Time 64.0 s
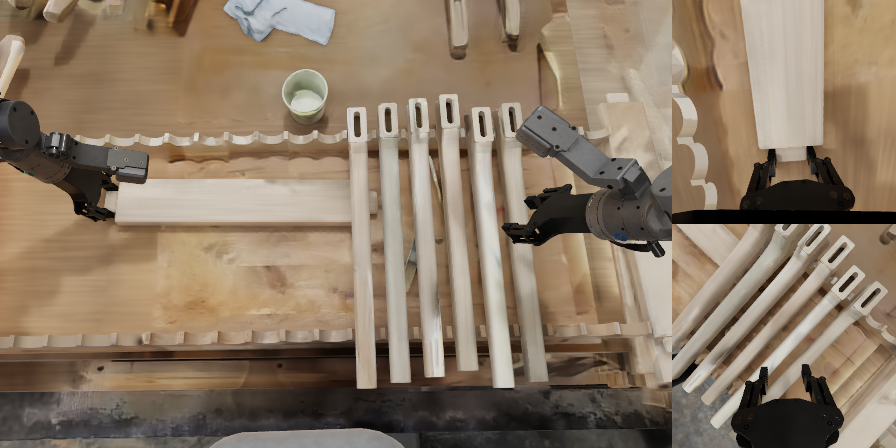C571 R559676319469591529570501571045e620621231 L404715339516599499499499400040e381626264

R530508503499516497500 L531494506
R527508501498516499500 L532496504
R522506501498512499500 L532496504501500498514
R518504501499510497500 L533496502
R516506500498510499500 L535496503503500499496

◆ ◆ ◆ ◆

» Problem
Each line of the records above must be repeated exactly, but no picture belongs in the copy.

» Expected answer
Time 64.0 s
C571 R559676319469591529570501571045e620621231 L404715339516599499499499400040e381626264

R530508503499516497500 L531494506
R527508501498516499500 L532496504
R522506501498512499500 L532496504501500498514
R518504501499510497500 L533496502
R516506500498510499500 L535496503503500499496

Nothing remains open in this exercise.